I will never forget eating my first breakfast at the host village of Danei. I didn’t realize until later, that the couple had made a special meal for me. They had purchased rice and cooked it over an open fire inside their hut, and when it was done, they opened a small can of very oily mackerel fish and put it on top of the rice. The smell of the oily fish for breakfast turned me off. Praying the standby missionary prayer again, saying, “Lord, please help me get this down and keep it down.” To add to the drama of the situation, there was not a spoon to give me to eat my food. They searched and searched for one, and finally seeing one stuck in the wall, the owner of the house pulled it out and was ready to hand it to me when he noticed it was dirty. Being embarrassed, he took the spoon, spat on it, cleaned it off on his dirty shirt, and then handed it to me. If I had not been in a panic, I could probably say something like, “It is a custom of white people to hold their spoons over the fire before eating. But, being a slow thinker, I ate with it and everything was just fine. So many times, through the years God protected me from becoming ill from eating things that were new and sometimes disgusting to me.

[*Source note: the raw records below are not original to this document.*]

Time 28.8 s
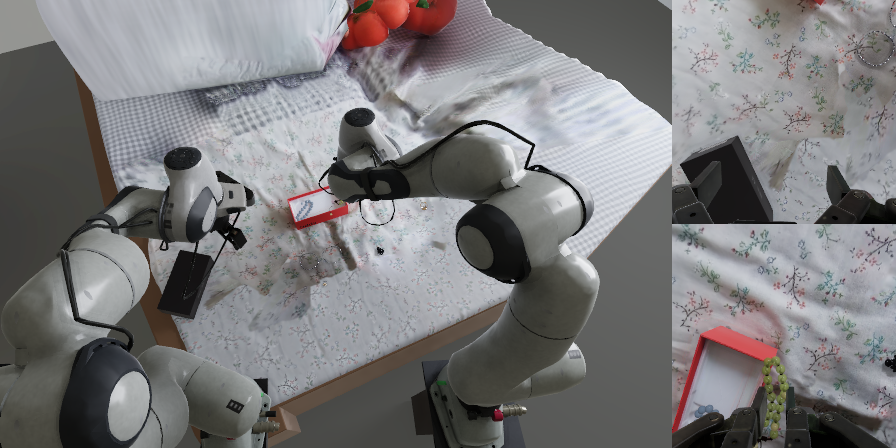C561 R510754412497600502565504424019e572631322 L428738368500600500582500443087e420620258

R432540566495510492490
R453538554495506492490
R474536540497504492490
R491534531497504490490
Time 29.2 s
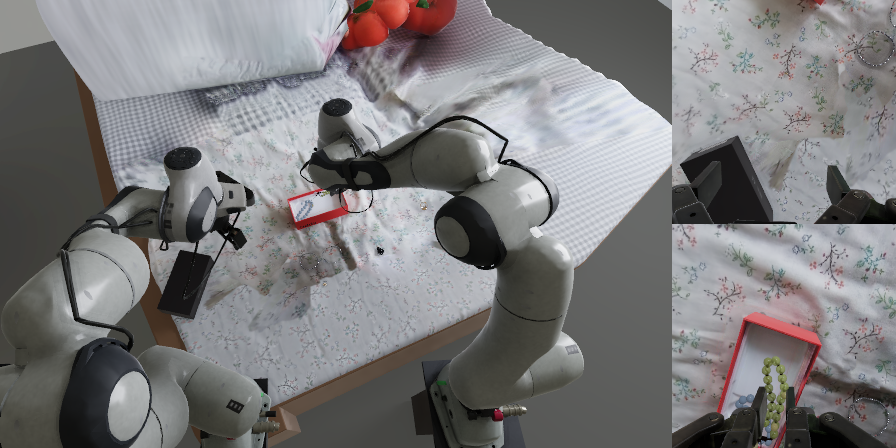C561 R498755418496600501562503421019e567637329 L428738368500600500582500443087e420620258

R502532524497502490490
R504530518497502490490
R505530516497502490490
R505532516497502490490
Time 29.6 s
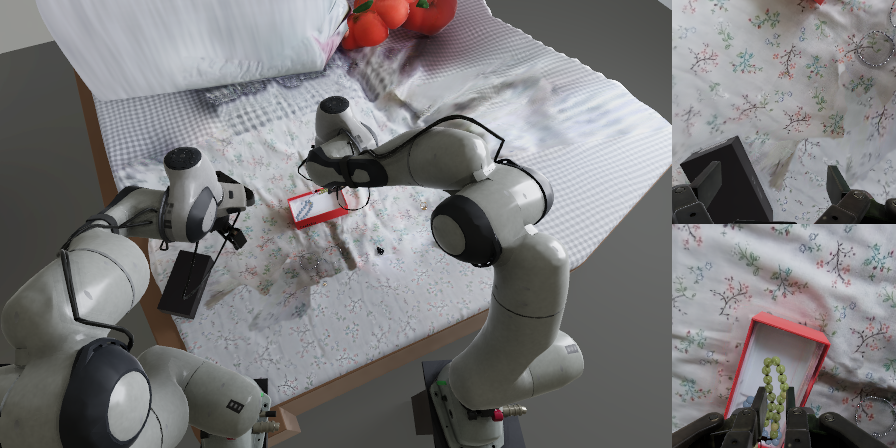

Our team had decided it was better to eat any food the people offered to us until we could learn their language and culture. We didn’t want to be offensive to them. After a while, we learned some remarks that spared us from gross food. Remarks like, “My mom never cooked that for me, or I’m so full that my stomach will split from top to bottom if I eat another bite, or if I eat that, I will have terrible diarrhea.” All good practical phrases for beginning missionaries working cross-culturally.